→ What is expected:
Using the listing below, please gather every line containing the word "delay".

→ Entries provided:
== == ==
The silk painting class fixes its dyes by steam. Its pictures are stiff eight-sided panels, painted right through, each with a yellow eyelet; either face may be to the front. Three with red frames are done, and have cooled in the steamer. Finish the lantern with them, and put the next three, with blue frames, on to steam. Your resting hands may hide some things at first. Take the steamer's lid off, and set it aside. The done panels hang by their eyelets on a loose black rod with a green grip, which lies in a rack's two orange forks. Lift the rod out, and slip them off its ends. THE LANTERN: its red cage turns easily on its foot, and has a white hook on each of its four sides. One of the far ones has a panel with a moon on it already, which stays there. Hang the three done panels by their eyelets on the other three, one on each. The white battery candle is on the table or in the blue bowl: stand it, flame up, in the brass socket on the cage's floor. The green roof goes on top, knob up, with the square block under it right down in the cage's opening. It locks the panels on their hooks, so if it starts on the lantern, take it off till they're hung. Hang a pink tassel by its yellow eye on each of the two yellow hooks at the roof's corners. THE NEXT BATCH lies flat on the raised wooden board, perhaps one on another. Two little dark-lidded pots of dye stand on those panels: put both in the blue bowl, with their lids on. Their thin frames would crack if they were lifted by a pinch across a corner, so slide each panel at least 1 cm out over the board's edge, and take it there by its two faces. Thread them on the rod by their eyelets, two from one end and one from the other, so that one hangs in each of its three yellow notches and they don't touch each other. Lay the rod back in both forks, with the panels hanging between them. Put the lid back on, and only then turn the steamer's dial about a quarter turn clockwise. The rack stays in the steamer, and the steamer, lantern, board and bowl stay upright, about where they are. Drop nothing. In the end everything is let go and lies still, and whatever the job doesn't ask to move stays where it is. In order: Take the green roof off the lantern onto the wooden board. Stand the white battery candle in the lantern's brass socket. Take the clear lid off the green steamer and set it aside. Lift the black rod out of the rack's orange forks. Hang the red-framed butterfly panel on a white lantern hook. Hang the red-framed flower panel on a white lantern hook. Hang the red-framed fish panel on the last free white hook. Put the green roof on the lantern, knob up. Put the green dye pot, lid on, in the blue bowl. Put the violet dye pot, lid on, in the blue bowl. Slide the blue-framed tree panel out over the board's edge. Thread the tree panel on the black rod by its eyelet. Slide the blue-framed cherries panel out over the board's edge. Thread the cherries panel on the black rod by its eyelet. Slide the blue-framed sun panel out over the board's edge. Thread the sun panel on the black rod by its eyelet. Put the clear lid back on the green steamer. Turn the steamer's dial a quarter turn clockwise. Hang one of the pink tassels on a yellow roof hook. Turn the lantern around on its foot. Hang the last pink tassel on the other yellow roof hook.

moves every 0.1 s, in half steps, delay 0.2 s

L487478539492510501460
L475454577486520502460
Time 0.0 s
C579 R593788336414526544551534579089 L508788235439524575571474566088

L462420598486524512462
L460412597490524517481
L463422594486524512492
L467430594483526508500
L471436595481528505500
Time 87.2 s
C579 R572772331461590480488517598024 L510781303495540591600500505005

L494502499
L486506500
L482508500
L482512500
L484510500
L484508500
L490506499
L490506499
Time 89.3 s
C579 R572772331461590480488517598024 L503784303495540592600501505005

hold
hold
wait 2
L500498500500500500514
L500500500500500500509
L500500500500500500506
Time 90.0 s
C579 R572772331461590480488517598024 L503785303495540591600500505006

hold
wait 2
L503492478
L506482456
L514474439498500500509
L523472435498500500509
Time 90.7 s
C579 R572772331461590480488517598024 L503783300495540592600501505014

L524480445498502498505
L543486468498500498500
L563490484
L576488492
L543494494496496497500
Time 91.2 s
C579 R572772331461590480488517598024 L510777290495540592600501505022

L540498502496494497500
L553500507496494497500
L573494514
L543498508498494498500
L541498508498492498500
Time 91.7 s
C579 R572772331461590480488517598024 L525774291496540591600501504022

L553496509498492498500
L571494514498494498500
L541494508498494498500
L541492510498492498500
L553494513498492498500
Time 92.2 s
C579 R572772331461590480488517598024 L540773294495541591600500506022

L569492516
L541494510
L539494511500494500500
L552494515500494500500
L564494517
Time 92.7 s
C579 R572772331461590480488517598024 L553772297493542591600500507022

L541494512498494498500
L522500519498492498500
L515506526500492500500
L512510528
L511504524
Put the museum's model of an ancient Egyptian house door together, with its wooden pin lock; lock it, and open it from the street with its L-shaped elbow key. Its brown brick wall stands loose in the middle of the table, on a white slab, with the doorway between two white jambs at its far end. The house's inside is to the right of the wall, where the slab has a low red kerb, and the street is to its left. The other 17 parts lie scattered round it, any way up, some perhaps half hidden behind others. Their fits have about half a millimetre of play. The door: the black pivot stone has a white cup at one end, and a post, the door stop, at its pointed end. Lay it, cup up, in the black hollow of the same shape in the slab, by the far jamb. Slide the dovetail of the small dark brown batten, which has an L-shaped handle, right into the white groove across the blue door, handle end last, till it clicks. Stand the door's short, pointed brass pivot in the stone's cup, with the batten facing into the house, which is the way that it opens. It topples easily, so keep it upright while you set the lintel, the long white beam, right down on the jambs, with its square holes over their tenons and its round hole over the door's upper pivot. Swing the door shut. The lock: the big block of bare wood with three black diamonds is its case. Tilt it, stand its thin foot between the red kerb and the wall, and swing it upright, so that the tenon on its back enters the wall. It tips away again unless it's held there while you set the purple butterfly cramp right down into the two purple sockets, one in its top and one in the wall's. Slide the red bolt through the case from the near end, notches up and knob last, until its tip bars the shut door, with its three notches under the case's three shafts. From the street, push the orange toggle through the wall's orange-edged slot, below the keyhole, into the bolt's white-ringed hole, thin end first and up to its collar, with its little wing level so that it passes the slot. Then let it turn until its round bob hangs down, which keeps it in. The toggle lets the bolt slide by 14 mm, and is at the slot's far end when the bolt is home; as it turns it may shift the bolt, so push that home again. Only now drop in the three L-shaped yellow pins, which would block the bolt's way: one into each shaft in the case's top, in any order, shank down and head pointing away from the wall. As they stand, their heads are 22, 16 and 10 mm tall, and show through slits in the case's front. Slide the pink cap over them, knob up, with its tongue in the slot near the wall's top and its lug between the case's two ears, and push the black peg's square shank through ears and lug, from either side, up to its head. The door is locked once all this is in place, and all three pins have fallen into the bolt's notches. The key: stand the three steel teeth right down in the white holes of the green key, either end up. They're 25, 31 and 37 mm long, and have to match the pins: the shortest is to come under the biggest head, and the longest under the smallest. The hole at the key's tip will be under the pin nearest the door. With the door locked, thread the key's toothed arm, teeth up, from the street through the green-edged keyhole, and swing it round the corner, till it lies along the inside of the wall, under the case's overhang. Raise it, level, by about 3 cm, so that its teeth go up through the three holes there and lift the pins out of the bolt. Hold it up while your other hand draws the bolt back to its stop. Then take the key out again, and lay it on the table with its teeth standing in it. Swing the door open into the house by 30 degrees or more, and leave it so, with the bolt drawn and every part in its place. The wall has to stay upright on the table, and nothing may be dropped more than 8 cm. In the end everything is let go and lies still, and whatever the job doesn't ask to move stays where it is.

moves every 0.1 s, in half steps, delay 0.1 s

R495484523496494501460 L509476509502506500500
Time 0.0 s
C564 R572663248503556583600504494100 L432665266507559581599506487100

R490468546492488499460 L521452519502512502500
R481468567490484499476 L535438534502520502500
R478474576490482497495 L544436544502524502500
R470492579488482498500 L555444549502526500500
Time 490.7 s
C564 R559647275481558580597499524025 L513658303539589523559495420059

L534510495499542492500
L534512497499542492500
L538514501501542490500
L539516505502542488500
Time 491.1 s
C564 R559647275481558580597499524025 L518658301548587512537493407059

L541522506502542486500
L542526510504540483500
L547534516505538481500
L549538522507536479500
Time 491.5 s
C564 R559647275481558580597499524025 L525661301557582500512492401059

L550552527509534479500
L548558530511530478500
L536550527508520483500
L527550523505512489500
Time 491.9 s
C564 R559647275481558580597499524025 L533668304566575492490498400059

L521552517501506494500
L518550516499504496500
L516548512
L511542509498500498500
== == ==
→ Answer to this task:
moves every 0.1 s, in half steps, delay 0.2 s
moves every 0.1 s, in half steps, delay 0.1 s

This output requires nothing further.